Predicting Genetic Ancestry With Snapshot

Scientific analysis of human genomes from different parts of the world has shown that, on a global scale, modern humans divide genetically into seven continental populations: African, Middle Eastern, European, Central/South Asian, East Asian, Oceanian, and Native American1. These genetic divisions stem simply from the fact that these groups were isolated from one another for many generations, and thus each group has a unique genetic signature that can be used for identification. In order to determine a new subject's genetic ancestry, Parabon Snapshot analyzes tens of thousands of SNPs from a DNA sample to determine a person's percent membership in each of these global populations. Other forensic ancestry approaches assume that every individual comes from only a single population, so they can easily be confounded by admixed individuals, but Snapshot allows for contributions from multiple populations, so it can detect even low levels of admixture (<5%).

Global Ancestry Map

Global ancestry map showing mostly East Asian and Native/South American ancestry, with some European ancestry as well.

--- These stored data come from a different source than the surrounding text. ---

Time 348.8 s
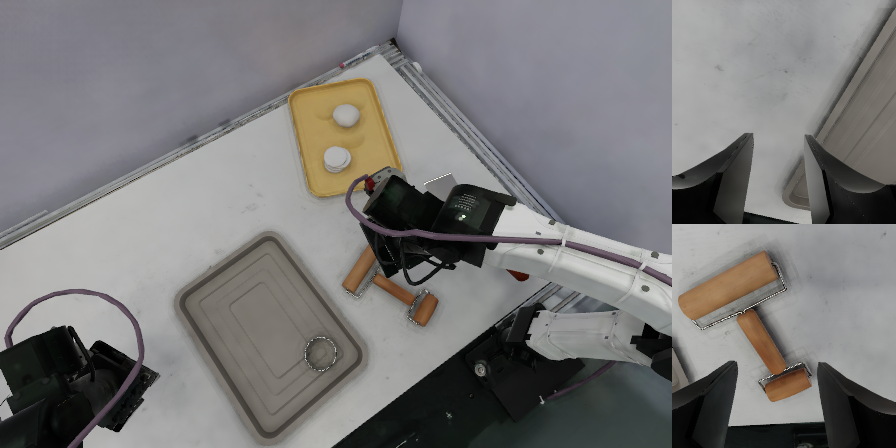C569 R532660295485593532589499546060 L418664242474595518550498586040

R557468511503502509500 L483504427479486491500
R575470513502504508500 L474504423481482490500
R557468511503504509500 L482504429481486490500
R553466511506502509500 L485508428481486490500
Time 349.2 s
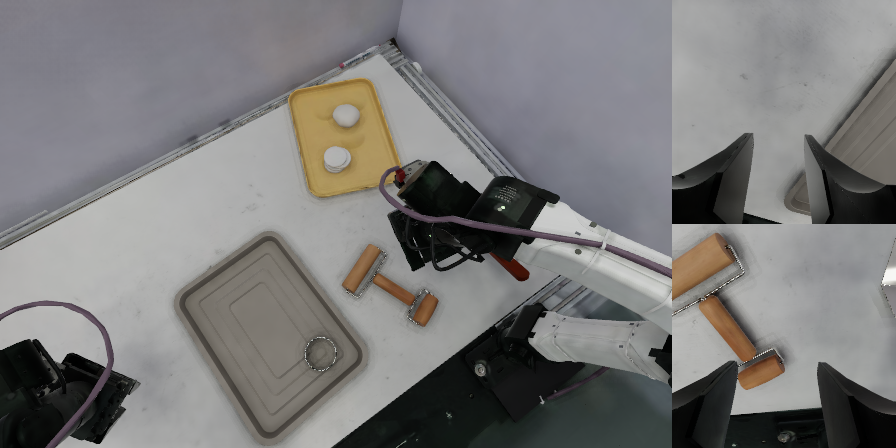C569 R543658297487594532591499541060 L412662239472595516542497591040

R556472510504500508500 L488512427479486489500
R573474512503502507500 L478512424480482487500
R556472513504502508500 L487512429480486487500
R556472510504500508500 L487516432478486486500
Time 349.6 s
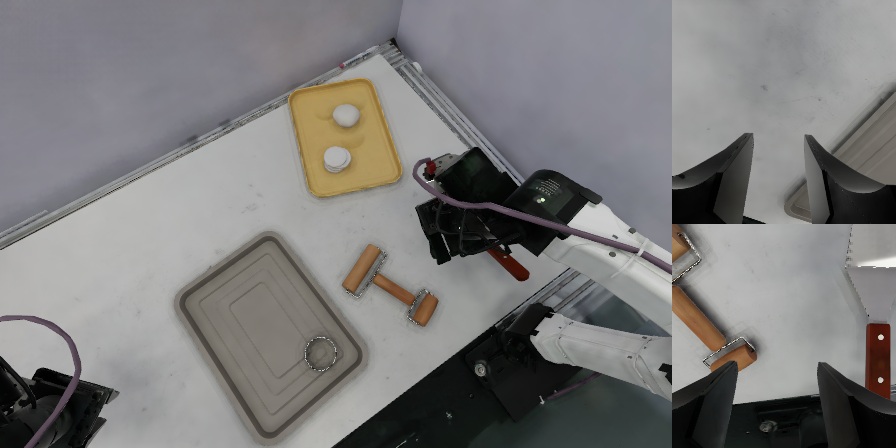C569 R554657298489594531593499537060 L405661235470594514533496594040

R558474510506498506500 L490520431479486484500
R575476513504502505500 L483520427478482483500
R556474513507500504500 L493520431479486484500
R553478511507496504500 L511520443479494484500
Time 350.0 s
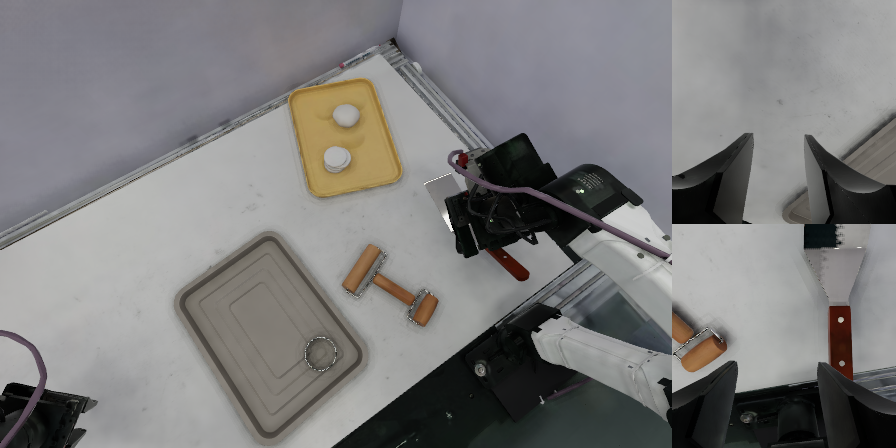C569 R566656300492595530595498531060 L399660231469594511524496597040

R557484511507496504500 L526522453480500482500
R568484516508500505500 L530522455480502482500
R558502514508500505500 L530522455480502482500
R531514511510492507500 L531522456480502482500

After global ancestry is determined, Snapshot's ancestry algorithm investigates which subpopulations (e.g., Northwest vs. Northeast Europe) an individual comes from. This analysis is robust to admixture, such that each piece of continental ancestry can be precisely localized within that continent. For example, the admixed East Asian and Latino example from the global map above was determined to have specifically Japanese, Central American, and Southwest European ancestry, as shown in the map below.

Regional Ancestry Map

Regional ancestry map showing mostly Japanese, Southwest European, and Central American ancestry.

Using all of this information, Snapshot builds a precise profile of an individual's ethnic ancestry using only his or her DNA.

How Genetic Ancestry Determination Works

Parabon has built a powerful system for determining ethnic ancestry from DNA. Most other forensic ancestry systems use only a small number of SNPs and thus are limited to very coarse populations and cannot detect admixture between populations. Snapshot uses tens of thousands of SNPs across the genome to obtain very precise estimates of ancestry, even for admixed individuals. Parabon's scientists have collected data from many published scientific articles, totalling more than 9,000 individuals with clearly defined ancestry from more than 150 populations around the world, as shown in the map below.

Ancestry Populations

Each point represents a population from which we have obtained ancestry background data. Efforts are ongoing to increase the representation of Native American populations.

Academic research using hundreds of thousands of SNPs from across the genome has shown that human groups generally divide into seven continental populations, which have been established over the past 50,000 years during the migration out of Africa. The 150 populations collected as the ancestry background can thus be divided into these seven continental groups according to their origin.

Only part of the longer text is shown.